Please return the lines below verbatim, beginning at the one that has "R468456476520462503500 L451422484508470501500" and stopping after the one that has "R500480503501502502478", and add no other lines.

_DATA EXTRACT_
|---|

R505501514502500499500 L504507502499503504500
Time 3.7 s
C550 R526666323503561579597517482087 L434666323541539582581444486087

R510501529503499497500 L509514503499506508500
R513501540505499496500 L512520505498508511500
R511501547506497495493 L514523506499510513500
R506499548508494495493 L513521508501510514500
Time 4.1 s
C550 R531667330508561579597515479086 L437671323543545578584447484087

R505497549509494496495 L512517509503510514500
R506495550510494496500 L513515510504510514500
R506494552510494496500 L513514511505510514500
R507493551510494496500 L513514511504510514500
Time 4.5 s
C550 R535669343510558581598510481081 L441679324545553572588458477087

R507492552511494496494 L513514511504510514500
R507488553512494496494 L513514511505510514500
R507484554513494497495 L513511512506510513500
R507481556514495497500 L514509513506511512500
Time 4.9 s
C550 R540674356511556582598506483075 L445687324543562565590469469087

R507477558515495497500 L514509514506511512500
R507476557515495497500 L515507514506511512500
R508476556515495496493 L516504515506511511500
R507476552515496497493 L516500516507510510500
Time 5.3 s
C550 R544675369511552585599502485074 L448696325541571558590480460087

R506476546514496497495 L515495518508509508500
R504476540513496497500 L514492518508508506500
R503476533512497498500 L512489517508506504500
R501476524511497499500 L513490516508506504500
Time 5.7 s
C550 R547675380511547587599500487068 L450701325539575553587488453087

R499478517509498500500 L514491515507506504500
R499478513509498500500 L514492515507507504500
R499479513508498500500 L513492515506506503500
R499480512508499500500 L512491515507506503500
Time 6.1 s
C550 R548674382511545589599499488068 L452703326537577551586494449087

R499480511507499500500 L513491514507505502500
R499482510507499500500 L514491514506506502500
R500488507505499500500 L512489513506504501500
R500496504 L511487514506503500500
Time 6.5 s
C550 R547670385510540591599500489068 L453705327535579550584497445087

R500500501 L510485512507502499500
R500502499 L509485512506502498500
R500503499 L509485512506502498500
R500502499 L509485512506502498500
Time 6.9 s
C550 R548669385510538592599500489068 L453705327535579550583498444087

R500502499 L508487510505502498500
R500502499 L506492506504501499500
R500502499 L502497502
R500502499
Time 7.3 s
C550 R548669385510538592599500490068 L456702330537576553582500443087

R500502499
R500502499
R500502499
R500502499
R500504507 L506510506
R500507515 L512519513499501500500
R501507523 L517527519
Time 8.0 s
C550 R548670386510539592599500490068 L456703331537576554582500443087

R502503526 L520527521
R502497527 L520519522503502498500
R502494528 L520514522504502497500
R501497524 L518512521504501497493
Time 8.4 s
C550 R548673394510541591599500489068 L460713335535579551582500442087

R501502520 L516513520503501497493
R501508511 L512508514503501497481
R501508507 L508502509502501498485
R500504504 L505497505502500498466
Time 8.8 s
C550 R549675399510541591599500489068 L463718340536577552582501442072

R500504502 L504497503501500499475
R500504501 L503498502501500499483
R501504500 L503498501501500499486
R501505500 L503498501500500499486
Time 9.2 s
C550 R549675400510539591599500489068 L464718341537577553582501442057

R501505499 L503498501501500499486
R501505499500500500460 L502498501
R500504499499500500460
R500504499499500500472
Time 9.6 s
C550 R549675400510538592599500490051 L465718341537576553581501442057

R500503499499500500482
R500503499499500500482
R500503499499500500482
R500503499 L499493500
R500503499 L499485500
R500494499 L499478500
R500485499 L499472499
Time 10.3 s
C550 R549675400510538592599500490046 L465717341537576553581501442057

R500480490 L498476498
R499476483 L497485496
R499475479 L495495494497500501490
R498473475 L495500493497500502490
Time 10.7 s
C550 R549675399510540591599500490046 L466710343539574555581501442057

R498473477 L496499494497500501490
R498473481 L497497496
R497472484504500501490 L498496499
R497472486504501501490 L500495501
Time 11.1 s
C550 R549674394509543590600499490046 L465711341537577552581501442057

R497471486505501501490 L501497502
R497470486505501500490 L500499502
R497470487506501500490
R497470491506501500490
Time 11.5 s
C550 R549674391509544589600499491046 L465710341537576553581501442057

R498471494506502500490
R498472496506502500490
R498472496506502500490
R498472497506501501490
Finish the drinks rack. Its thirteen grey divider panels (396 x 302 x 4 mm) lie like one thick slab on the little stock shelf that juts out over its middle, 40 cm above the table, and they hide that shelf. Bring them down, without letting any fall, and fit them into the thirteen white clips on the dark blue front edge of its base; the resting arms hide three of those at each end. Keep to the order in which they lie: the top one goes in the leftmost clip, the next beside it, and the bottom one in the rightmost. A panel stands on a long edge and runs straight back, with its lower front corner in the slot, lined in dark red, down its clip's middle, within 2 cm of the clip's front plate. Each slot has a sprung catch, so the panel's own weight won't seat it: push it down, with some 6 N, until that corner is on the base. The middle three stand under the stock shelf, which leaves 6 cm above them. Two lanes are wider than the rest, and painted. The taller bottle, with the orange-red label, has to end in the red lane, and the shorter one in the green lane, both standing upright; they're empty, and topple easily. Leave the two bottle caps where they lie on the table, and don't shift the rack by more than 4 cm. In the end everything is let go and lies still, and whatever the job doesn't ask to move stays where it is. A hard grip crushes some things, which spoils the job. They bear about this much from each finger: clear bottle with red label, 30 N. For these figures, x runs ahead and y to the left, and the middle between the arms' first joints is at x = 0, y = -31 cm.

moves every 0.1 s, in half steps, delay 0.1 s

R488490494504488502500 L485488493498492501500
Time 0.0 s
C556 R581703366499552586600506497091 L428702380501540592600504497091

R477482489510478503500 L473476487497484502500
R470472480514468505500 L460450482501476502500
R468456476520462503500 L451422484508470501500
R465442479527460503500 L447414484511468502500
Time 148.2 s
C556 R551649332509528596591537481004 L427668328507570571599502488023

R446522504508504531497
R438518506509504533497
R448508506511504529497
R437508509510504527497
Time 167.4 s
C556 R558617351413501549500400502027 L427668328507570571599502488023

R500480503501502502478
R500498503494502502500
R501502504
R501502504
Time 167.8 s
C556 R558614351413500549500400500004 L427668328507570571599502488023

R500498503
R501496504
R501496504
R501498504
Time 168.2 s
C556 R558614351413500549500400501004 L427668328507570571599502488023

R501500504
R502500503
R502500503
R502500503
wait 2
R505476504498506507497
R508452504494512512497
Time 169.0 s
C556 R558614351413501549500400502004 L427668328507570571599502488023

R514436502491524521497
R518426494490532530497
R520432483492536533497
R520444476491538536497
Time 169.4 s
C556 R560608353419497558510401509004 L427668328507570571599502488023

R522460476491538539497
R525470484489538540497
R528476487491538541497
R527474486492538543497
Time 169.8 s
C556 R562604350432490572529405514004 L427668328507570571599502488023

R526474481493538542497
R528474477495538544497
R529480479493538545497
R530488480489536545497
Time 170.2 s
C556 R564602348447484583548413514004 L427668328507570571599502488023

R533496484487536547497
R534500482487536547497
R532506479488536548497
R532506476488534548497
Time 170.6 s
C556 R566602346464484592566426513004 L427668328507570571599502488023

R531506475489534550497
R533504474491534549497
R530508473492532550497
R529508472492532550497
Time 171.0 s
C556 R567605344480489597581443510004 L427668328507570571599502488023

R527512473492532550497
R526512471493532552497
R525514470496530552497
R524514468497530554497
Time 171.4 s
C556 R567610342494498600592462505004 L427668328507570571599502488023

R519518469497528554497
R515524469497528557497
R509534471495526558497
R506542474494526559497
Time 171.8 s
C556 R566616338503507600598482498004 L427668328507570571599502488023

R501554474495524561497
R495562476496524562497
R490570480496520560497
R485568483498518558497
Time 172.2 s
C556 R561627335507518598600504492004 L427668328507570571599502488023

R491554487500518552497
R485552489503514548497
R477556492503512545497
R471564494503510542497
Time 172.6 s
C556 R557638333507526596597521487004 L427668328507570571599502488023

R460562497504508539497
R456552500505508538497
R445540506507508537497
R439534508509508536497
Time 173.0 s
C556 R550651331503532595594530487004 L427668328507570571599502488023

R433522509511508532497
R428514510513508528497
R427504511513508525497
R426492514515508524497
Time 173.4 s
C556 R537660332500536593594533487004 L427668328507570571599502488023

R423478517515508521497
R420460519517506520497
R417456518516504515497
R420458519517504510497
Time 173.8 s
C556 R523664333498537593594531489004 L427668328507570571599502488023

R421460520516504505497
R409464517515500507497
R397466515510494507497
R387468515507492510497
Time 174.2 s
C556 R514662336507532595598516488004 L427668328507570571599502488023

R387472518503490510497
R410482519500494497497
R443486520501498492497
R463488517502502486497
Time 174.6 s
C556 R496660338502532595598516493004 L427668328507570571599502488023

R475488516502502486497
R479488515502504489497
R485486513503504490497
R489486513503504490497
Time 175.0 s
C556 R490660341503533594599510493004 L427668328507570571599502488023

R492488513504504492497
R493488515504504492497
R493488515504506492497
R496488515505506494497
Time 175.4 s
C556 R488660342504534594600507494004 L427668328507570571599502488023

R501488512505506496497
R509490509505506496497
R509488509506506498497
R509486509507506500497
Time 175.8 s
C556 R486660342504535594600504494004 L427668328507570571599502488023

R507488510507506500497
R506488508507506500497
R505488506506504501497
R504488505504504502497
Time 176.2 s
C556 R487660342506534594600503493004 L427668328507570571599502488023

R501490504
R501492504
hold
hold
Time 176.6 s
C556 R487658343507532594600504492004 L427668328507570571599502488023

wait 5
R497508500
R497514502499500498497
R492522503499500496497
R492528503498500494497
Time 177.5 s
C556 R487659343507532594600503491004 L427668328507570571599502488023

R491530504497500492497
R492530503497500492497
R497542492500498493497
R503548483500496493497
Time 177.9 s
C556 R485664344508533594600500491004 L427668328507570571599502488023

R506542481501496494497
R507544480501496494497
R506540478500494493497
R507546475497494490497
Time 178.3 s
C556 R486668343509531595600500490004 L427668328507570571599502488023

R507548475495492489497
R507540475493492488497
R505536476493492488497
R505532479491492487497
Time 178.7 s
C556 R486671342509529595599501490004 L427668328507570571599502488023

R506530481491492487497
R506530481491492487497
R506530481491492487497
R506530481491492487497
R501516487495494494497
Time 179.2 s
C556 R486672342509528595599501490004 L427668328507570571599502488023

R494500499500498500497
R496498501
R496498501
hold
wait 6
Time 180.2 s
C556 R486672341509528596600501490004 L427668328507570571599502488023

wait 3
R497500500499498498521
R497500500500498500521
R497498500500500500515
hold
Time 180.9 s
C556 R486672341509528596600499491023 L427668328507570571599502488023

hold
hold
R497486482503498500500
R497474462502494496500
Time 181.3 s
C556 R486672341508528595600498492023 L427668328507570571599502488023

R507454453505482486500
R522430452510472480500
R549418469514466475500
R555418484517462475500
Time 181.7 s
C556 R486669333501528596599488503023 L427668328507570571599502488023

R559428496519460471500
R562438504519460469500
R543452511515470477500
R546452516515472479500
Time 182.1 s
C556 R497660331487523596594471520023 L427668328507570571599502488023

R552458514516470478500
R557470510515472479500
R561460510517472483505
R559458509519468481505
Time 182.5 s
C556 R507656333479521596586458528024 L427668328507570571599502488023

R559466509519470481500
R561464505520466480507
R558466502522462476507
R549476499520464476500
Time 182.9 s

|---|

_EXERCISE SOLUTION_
R468456476520462503500 L451422484508470501500
R465442479527460503500 L447414484511468502500
Time 148.2 s
C556 R551649332509528596591537481004 L427668328507570571599502488023

R446522504508504531497
R438518506509504533497
R448508506511504529497
R437508509510504527497
Time 167.4 s
C556 R558617351413501549500400502027 L427668328507570571599502488023

R500480503501502502478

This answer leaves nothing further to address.